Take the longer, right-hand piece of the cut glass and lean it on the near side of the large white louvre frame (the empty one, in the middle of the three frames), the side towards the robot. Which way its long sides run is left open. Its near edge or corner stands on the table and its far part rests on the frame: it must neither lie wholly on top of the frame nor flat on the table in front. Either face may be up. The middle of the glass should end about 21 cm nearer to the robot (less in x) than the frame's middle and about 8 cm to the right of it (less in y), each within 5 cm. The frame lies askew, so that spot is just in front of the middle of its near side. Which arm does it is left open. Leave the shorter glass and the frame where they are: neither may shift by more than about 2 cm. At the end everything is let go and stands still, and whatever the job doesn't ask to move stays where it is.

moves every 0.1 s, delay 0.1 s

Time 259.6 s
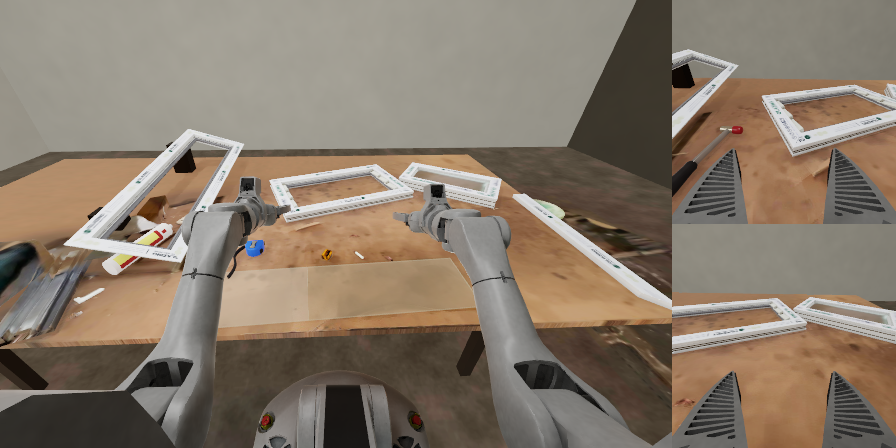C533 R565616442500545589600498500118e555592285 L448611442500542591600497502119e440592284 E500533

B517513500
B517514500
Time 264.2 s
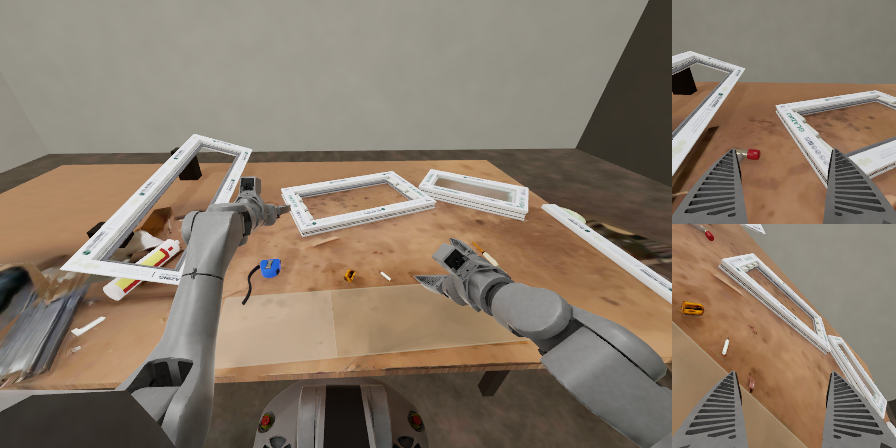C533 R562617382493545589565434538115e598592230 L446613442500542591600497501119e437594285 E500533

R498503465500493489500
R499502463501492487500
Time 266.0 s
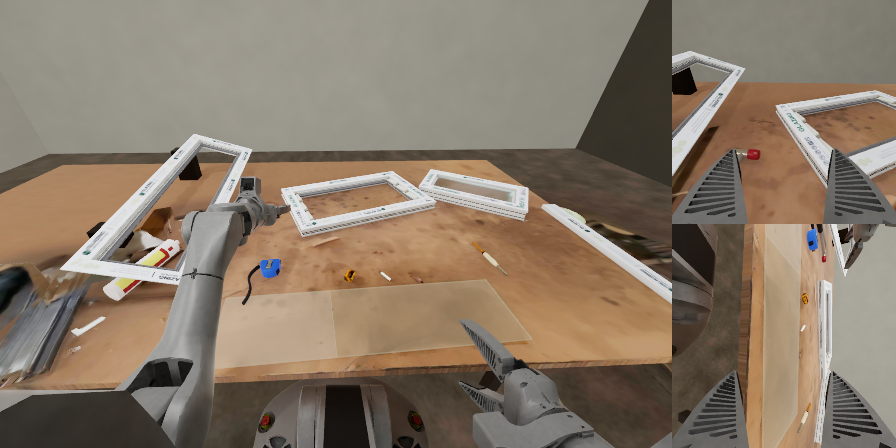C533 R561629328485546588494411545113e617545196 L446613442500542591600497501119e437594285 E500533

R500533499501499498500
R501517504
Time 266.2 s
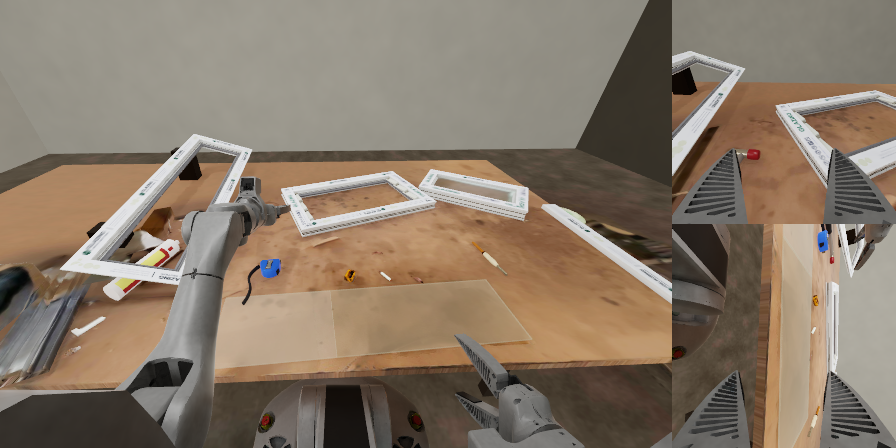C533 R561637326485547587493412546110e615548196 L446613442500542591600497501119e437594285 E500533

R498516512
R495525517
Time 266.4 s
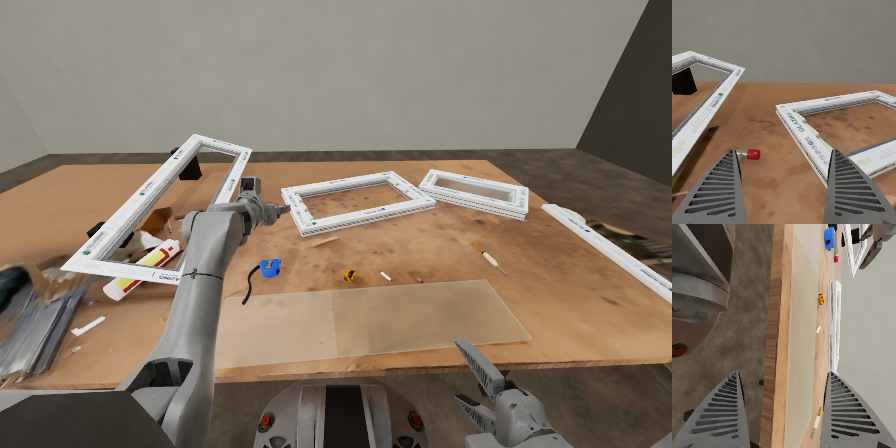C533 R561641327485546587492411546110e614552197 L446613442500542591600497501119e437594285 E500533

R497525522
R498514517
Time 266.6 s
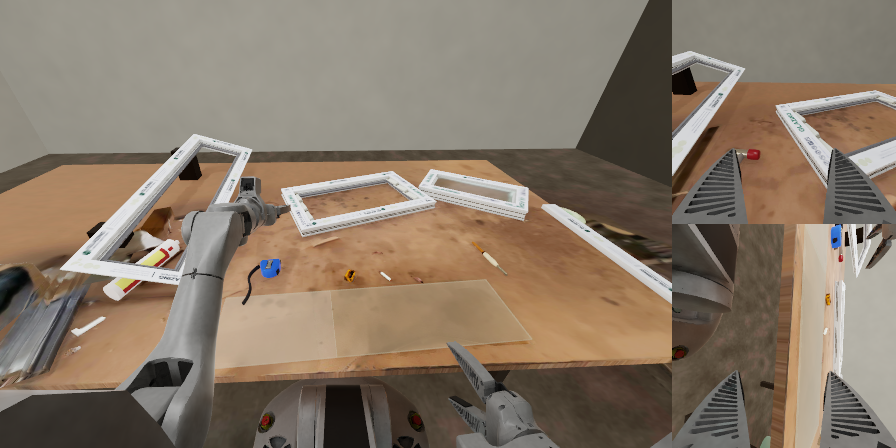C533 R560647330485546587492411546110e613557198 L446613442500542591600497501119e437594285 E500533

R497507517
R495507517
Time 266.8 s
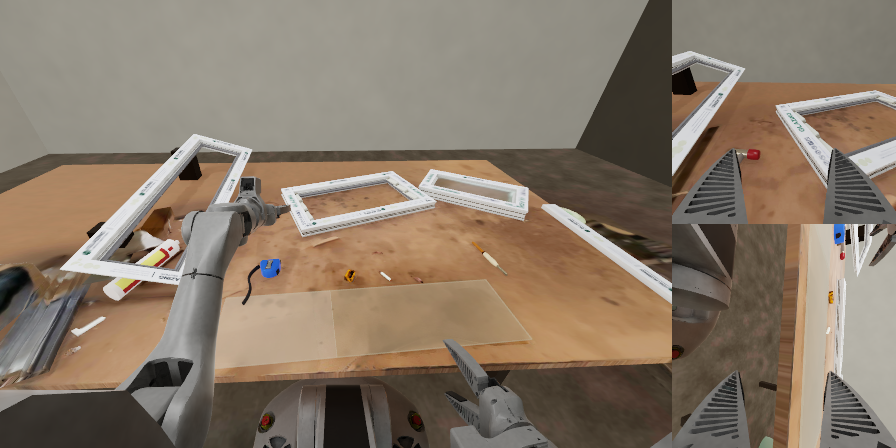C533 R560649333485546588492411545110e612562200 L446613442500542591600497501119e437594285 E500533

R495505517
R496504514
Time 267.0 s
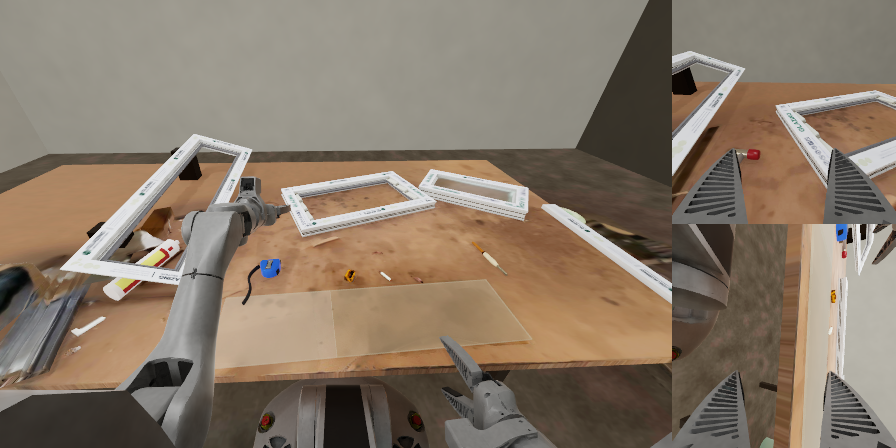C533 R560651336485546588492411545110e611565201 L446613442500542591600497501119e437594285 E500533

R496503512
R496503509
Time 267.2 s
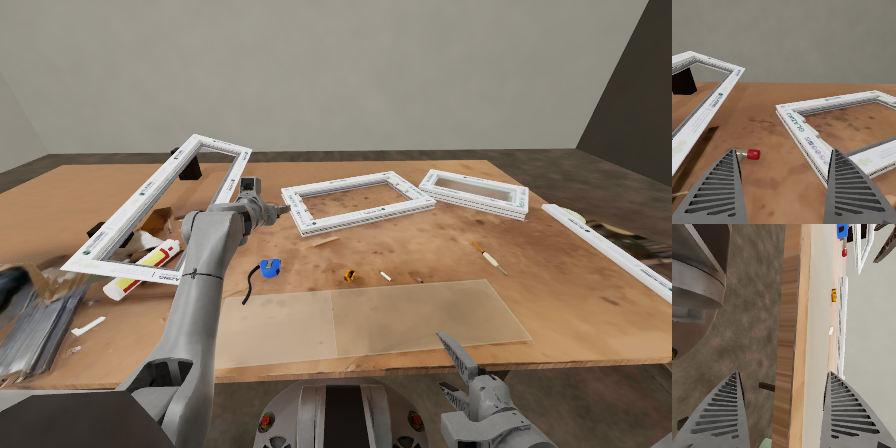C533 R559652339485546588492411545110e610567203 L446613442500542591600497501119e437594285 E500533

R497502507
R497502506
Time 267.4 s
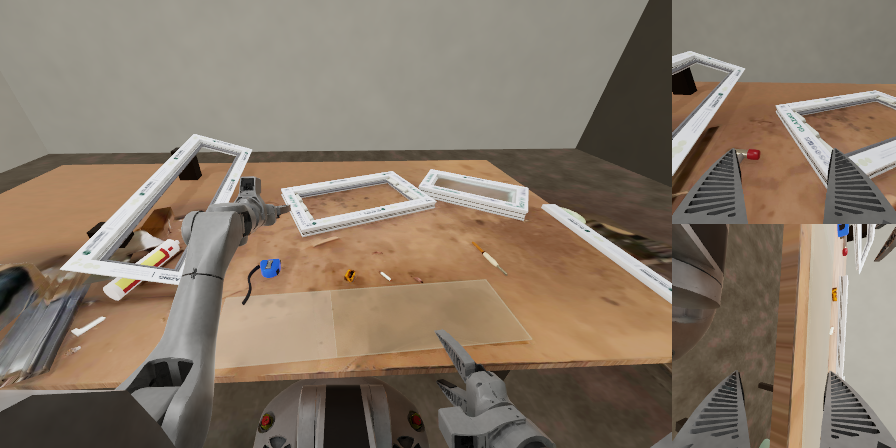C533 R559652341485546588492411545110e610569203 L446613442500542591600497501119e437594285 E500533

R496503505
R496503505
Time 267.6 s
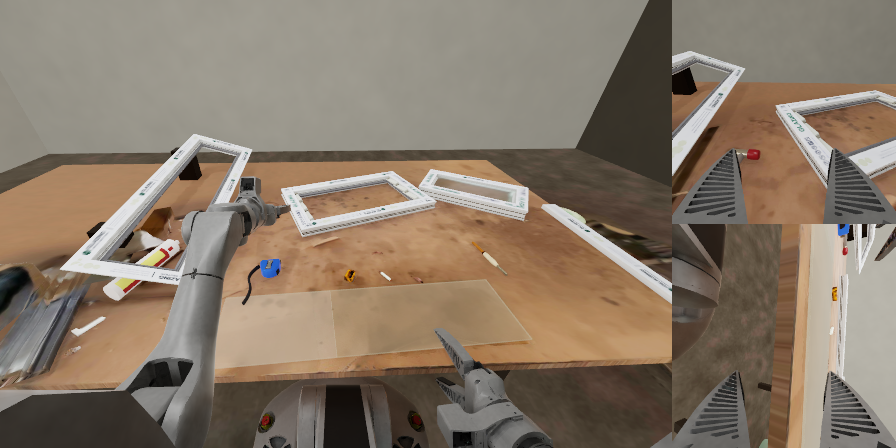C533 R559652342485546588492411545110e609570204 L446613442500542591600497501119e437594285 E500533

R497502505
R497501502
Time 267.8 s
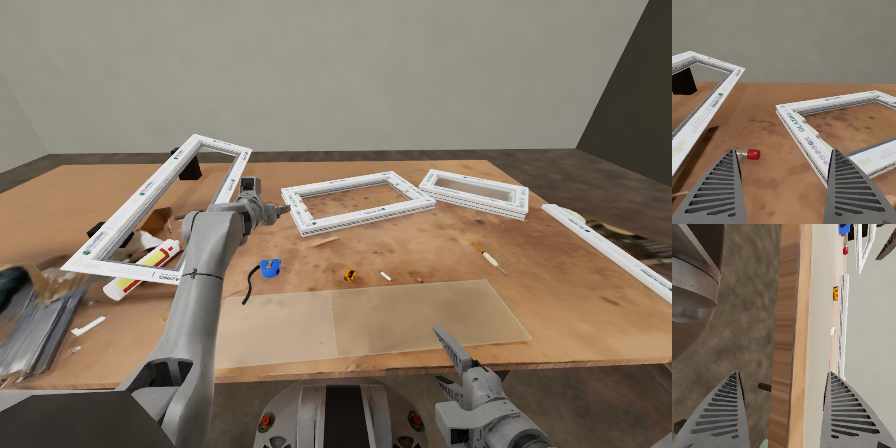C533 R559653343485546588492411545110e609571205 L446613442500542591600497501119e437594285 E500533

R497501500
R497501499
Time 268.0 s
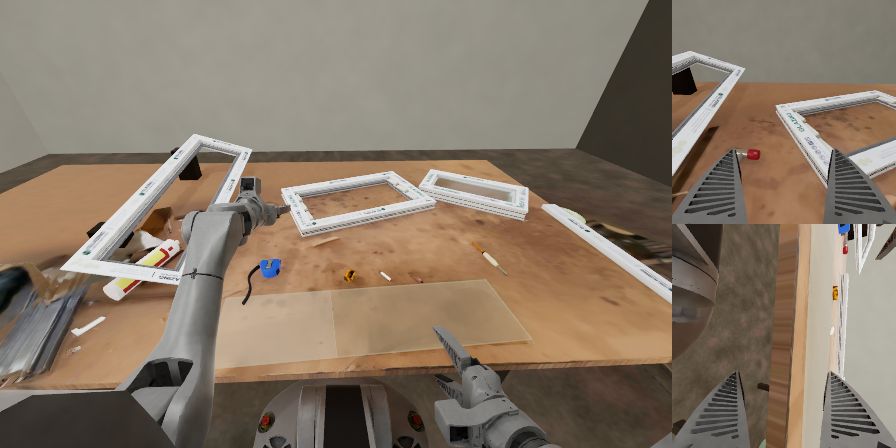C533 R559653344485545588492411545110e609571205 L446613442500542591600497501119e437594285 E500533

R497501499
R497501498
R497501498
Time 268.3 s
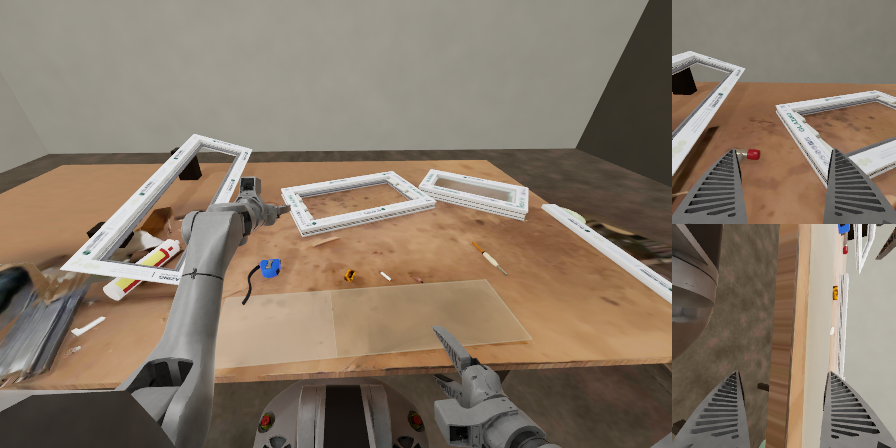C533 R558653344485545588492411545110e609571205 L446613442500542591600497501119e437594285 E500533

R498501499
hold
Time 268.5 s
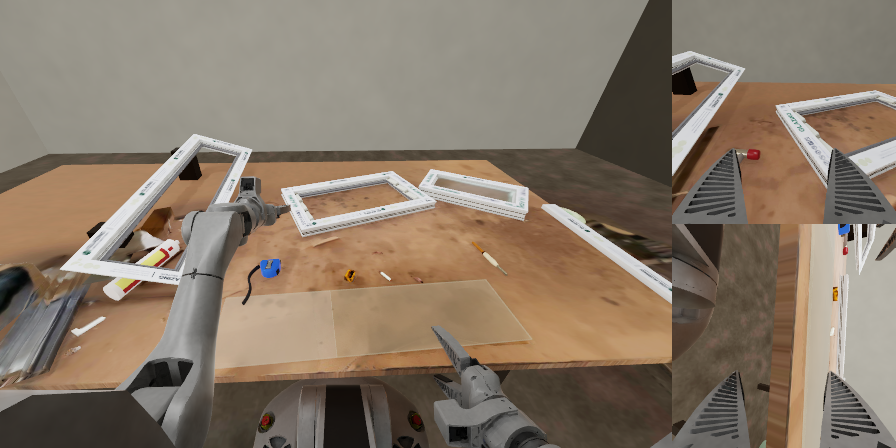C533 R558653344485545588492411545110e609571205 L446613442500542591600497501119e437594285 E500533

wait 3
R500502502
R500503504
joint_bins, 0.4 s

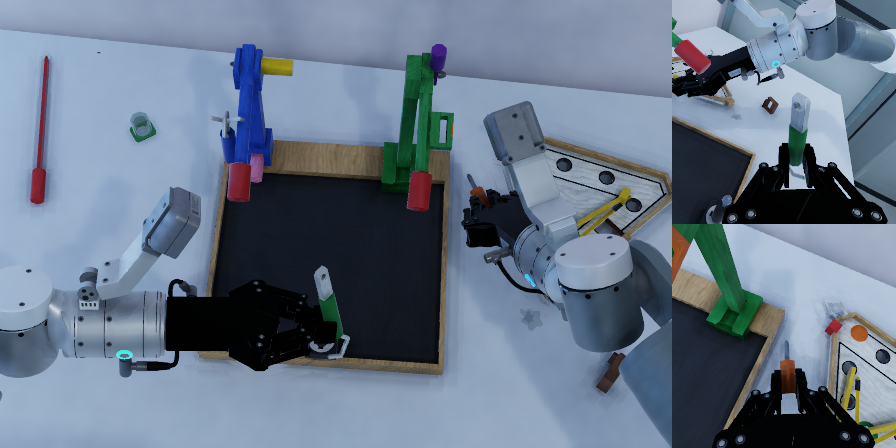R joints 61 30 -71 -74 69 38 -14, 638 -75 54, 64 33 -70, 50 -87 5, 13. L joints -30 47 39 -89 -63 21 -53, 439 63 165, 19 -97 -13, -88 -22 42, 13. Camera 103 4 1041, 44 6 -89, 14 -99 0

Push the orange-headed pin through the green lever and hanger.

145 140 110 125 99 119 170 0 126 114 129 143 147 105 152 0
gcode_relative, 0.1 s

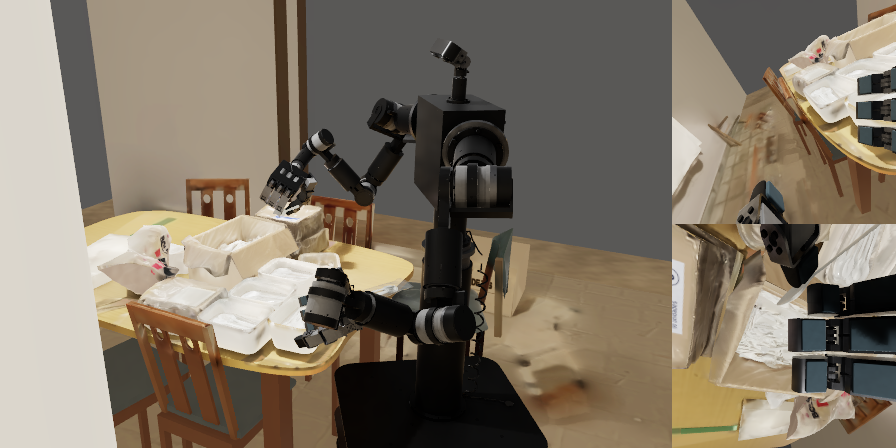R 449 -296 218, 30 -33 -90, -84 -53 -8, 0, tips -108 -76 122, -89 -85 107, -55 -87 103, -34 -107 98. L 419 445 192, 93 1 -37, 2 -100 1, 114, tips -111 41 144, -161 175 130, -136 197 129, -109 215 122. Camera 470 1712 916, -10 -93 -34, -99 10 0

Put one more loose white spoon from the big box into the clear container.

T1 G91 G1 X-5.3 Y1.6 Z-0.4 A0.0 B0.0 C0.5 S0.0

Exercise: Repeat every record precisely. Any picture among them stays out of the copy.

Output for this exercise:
Take the longer, right-hand piece of the cut glass and lean it on the near side of the large white louvre frame (the empty one, in the middle of the three frames), the side towards the robot. Which way its long sides run is left open. Its near edge or corner stands on the table and its far part rests on the frame: it must neither lie wholly on top of the frame nor flat on the table in front. Either face may be up. The middle of the glass should end about 21 cm nearer to the robot (less in x) than the frame's middle and about 8 cm to the right of it (less in y), each within 5 cm. The frame lies askew, so that spot is just in front of the middle of its near side. Which arm does it is left open. Leave the shorter glass and the frame where they are: neither may shift by more than about 2 cm. At the end everything is let go and stands still, and whatever the job doesn't ask to move stays where it is.

moves every 0.1 s, delay 0.1 s

Time 259.6 s
C533 R565616442500545589600498500118e555592285 L448611442500542591600497502119e440592284 E500533

B517513500
B517514500
Time 264.2 s
C533 R562617382493545589565434538115e598592230 L446613442500542591600497501119e437594285 E500533

R498503465500493489500
R499502463501492487500
Time 266.0 s
C533 R561629328485546588494411545113e617545196 L446613442500542591600497501119e437594285 E500533

R500533499501499498500
R501517504
Time 266.2 s
C533 R561637326485547587493412546110e615548196 L446613442500542591600497501119e437594285 E500533

R498516512
R495525517
Time 266.4 s
C533 R561641327485546587492411546110e614552197 L446613442500542591600497501119e437594285 E500533

R497525522
R498514517
Time 266.6 s
C533 R560647330485546587492411546110e613557198 L446613442500542591600497501119e437594285 E500533

R497507517
R495507517
Time 266.8 s
C533 R560649333485546588492411545110e612562200 L446613442500542591600497501119e437594285 E500533

R495505517
R496504514
Time 267.0 s
C533 R560651336485546588492411545110e611565201 L446613442500542591600497501119e437594285 E500533

R496503512
R496503509
Time 267.2 s
C533 R559652339485546588492411545110e610567203 L446613442500542591600497501119e437594285 E500533

R497502507
R497502506
Time 267.4 s
C533 R559652341485546588492411545110e610569203 L446613442500542591600497501119e437594285 E500533

R496503505
R496503505
Time 267.6 s
C533 R559652342485546588492411545110e609570204 L446613442500542591600497501119e437594285 E500533

R497502505
R497501502
Time 267.8 s
C533 R559653343485546588492411545110e609571205 L446613442500542591600497501119e437594285 E500533

R497501500
R497501499
Time 268.0 s
C533 R559653344485545588492411545110e609571205 L446613442500542591600497501119e437594285 E500533

R497501499
R497501498
R497501498
Time 268.3 s
C533 R558653344485545588492411545110e609571205 L446613442500542591600497501119e437594285 E500533

R498501499
hold
Time 268.5 s
C533 R558653344485545588492411545110e609571205 L446613442500542591600497501119e437594285 E500533

wait 3
R500502502
R500503504
joint_bins, 0.4 s

R joints 61 30 -71 -74 69 38 -14, 638 -75 54, 64 33 -70, 50 -87 5, 13. L joints -30 47 39 -89 -63 21 -53, 439 63 165, 19 -97 -13, -88 -22 42, 13. Camera 103 4 1041, 44 6 -89, 14 -99 0

Push the orange-headed pin through the green lever and hanger.

145 140 110 125 99 119 170 0 126 114 129 143 147 105 152 0
gcode_relative, 0.1 s

R 449 -296 218, 30 -33 -90, -84 -53 -8, 0, tips -108 -76 122, -89 -85 107, -55 -87 103, -34 -107 98. L 419 445 192, 93 1 -37, 2 -100 1, 114, tips -111 41 144, -161 175 130, -136 197 129, -109 215 122. Camera 470 1712 916, -10 -93 -34, -99 10 0

Put one more loose white spoon from the big box into the clear container.

T1 G91 G1 X-5.3 Y1.6 Z-0.4 A0.0 B0.0 C0.5 S0.0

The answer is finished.